Tibet and the attraction of Buddhism

Nathan Newman nnewman at ix.netcom.com
Thu Jul 2 09:26:33 PDT 1998

-----Original Message----- From: Doug Henwood <dhenwood at panix.com> To: LBO-talk at lists.panix.com <LBO-talk at lists.panix.com>

>What is it about Tibet and the Dalai Lama? Why are it and he such
>obsessions among otherwise nonpolitical types? And is he really the
>innocent that Richard Gere and Patti Smith would have us believe? Can
>anyone elighten me?

My view of the Dalai Lama predates some of the present hype due to religion classes I had back in college by Robert Thurman, one of the Dalai Lama's top US spokesman and now head of Tibet House in NYC. The appeal of the Dalai Lama I think is two-fold beyond the obvious "safeness" of his cause. First, the Dalai Lama is a strong spokesperson for peace in areas beyond his own cause.
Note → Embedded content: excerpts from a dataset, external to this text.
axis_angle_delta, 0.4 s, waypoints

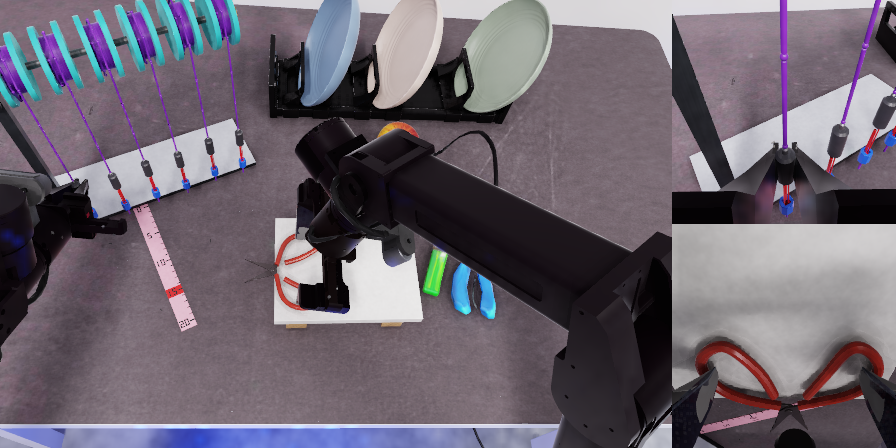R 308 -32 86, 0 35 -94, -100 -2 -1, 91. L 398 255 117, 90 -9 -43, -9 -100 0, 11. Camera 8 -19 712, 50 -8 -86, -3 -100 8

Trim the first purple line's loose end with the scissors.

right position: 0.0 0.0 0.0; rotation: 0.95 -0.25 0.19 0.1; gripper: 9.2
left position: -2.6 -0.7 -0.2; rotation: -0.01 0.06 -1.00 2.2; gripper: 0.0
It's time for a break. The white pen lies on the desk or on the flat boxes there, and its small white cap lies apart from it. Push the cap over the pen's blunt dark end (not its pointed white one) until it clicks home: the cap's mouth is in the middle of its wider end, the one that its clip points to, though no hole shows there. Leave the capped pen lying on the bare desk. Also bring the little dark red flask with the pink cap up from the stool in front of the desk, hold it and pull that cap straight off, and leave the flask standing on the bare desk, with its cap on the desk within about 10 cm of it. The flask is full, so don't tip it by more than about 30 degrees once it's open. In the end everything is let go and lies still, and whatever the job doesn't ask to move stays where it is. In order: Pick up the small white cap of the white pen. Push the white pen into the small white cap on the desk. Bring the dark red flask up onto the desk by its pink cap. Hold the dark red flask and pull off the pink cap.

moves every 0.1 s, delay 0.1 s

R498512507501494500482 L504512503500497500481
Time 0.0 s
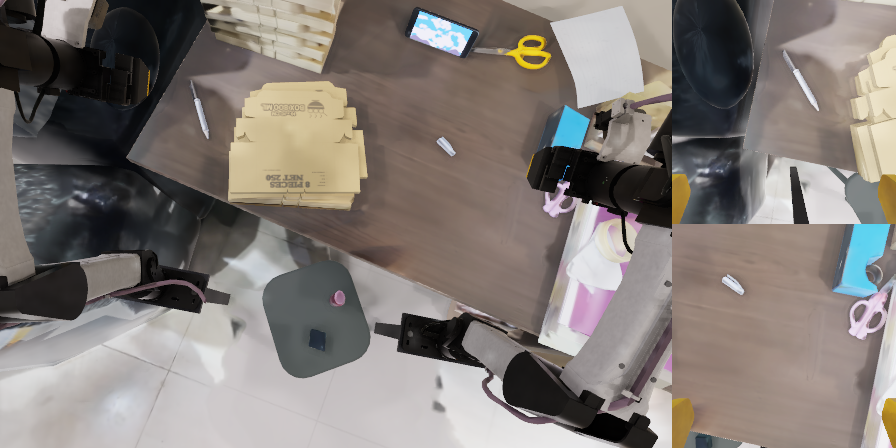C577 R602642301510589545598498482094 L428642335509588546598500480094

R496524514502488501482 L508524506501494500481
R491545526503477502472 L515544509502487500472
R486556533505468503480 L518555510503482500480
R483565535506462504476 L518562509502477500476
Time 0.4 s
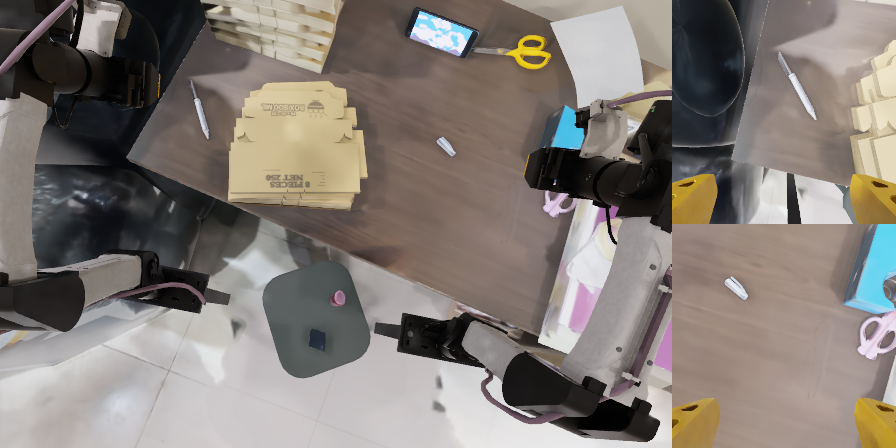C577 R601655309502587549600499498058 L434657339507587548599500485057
He does not promote a narrow nationalism for Tibet but ties it strongly to the broader present global concerns of peace and justice (even if the pre-China Tibet can be justly condemned in many aspects). By doing this, the Dalai Lama has supported many progressive campaigns around peace and has garnered recipricol support.

And as a religious figure, one should not discount the religious attaction of him as a figure. Tibetan Mayahana Buddhism is extremely attractive for many people (including myself at one point). Unlike some forms of Buddhism that emphasize individual enlightenment and navel-gazing, Tibetan-based Buddhism, known as Mayahana Buddhism, emphasizes social enlightenment where it is the responsibility of the enlightened, boddhisatvas, to help the rest of humanity both economically and spiritually. The religion does not divide the world into the saved and the damned, or the enlightened and the unenlightened, but only into the enlightened and the to-be-enlightened.

Whatever the drawbacks to Tibetan society in economic and social practice, the spiritual basis of encompassing spiritual possibility and openness does have real attractions.